The “Emerging Civil War Series” Series: Hellmira

Making of Hellmira not so Hellish

Having grown up just thirty miles from Elmira, it is easy for me to sympathize with John R. King—a Confederate prisoner of war who was incarcerated at the POW camp along the banks of the Chemung River—when he wrote that Elmira “was a pleasant summer prisoner for the Southern soldier, but an excellent place for them to find their graves in the winter.”

Winter in New York’s Southern Tier can be unforgiving indeed. I cannot imagine shivering through such a season with but two blankets, lying in uninsulated barracks and bunking on plain pine berths as the wind whistled through the hastily constructed buildings. I don’t think I would have survived such a torment.

Identifying and empathizing with the rebels penned up in the Elmira stockade was, perhaps, the hardest part about researching and writing my book, Hellmira: The Union’s Most Infamous Civil War Prison Camp – Elmira, NY, for the Emerging Civil War Series. The accounts written by former Confederate prisoners were filled with anger, vitriol, and memories of intense suffering. Sometimes it was agonizing to read—especially when I could reflect on the fact that much of the suffering was avoidable.

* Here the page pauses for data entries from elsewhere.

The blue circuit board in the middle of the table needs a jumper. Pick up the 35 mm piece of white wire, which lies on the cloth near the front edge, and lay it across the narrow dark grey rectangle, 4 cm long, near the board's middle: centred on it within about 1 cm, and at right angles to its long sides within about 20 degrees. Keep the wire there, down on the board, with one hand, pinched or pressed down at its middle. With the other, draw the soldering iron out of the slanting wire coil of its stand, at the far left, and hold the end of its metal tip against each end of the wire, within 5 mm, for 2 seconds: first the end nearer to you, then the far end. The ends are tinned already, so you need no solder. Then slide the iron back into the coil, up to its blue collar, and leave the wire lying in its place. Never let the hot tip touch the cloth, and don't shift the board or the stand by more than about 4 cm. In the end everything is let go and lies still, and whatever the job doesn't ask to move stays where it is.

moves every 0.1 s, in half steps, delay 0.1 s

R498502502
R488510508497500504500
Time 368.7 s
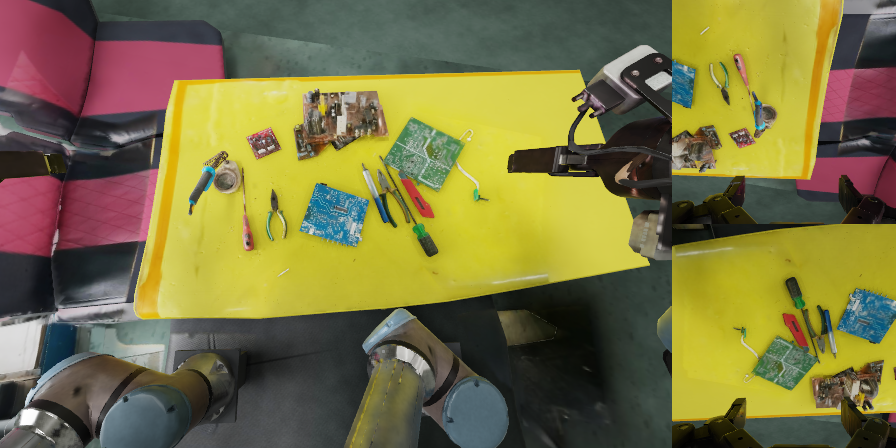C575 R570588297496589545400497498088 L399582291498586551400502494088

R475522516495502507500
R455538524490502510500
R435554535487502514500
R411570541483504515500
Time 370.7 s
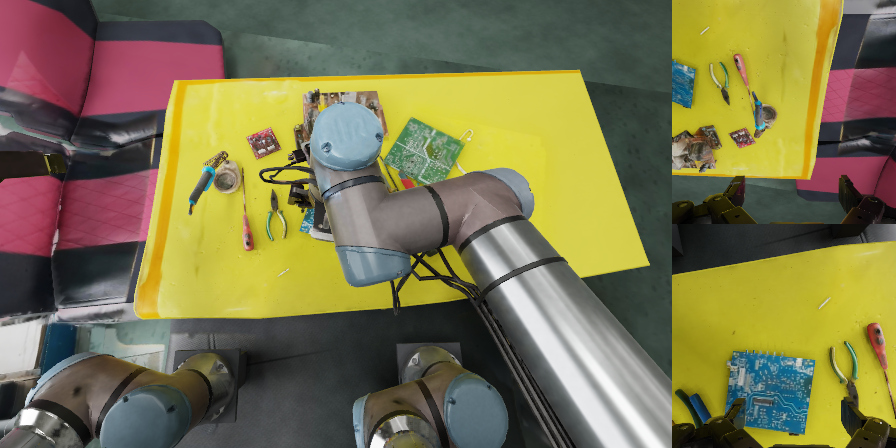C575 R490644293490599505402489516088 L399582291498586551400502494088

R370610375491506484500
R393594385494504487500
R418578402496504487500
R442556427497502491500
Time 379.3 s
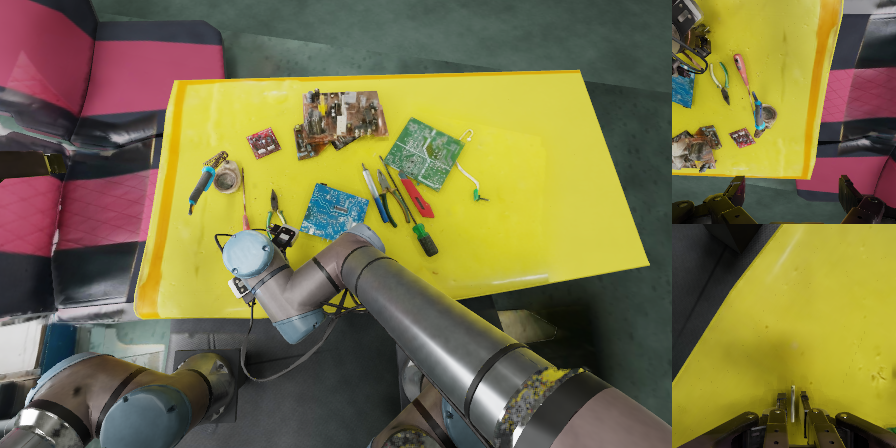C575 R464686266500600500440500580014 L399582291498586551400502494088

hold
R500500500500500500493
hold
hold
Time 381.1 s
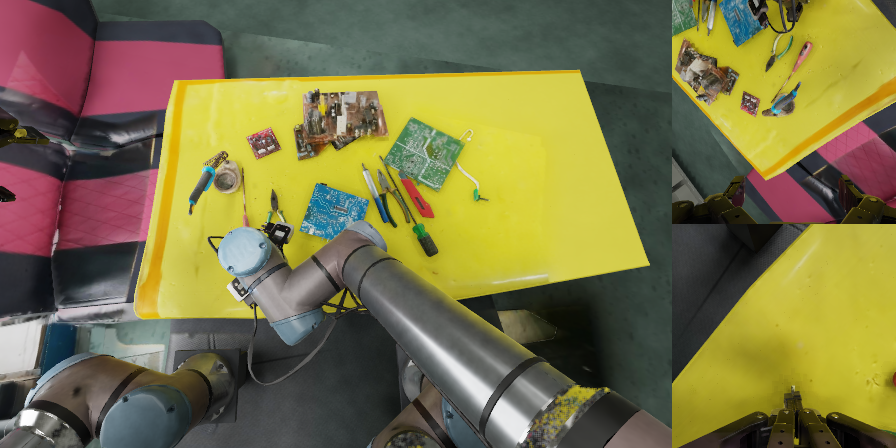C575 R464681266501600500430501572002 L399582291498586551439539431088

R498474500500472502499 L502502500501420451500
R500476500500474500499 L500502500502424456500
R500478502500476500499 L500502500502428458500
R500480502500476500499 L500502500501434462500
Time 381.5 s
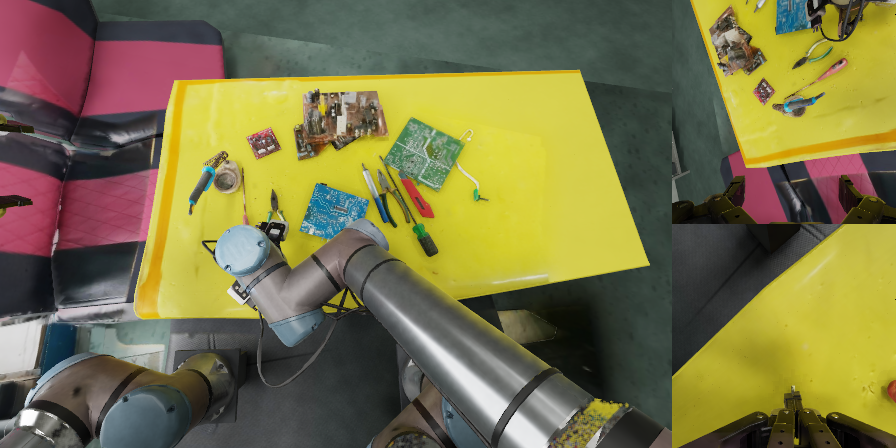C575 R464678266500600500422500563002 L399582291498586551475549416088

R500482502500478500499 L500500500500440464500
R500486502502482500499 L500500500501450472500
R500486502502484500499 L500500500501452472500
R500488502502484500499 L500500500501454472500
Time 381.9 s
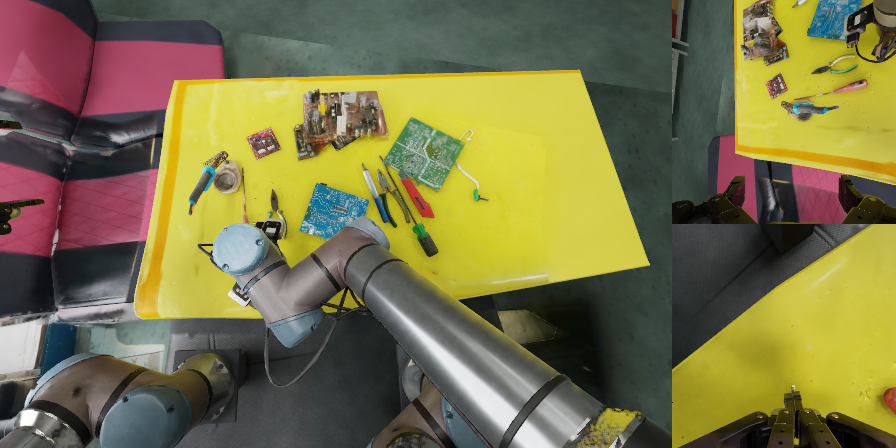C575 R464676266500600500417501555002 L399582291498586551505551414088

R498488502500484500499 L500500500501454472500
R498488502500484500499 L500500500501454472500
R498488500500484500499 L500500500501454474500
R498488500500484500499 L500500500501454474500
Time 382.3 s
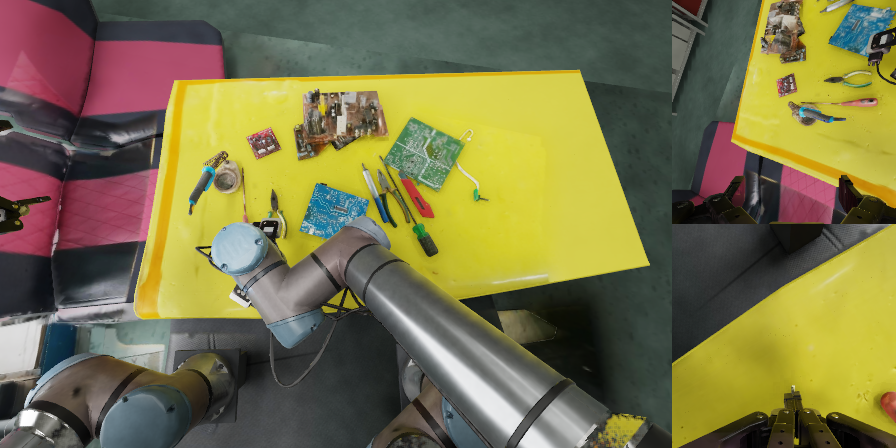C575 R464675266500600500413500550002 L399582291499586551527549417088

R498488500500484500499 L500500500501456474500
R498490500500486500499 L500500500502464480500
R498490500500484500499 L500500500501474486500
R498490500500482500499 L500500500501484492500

Hellmira was my first book. And while there were many challenges in the course of bringing the manuscript to publication, the origins of the project were decidedly unchallenging. I was extraordinarily fortunate. I have known many people who have spent their whole careers trying to find a publisher for their monograph or novel, only to fail. The Hellmira book was a project unsought by me. It originated with an e-mail from Chris Mackowski, editor-in-chief of the Emerging Civil War Series, who asked if I would be interested in writing a book about the Elmira POW camp for the series—with the promise of publication. Of course, it was an opportunity of a lifetime, and I was incredulous. I accepted immediately.

With so many of my sources readily available, gathering the research materials was not too bad. But finding the time to write was more difficult. As a college professor with a full course load, finding the time for serious writing meant waiting for summer. But when I was ready to write, the manuscript came together in less than six weeks—writing about eight hours a day for more than a month. Once I found my rhythm, things progressed quickly. The bigger challenges were to come.

Because Hellmira was my first book, I did not know what to expect with the process of bringing a manuscript to publication. I asked many questions and tried the patience of Chris along the way but tried to be patient and let the process play out at its own pace. I think the waiting was the worst part. Weeks would go by without any word or progress that I could discern, and then there would be a flurry of activity—revisions, revamping endnotes, captioning photos, etc. Then the waiting would begin again.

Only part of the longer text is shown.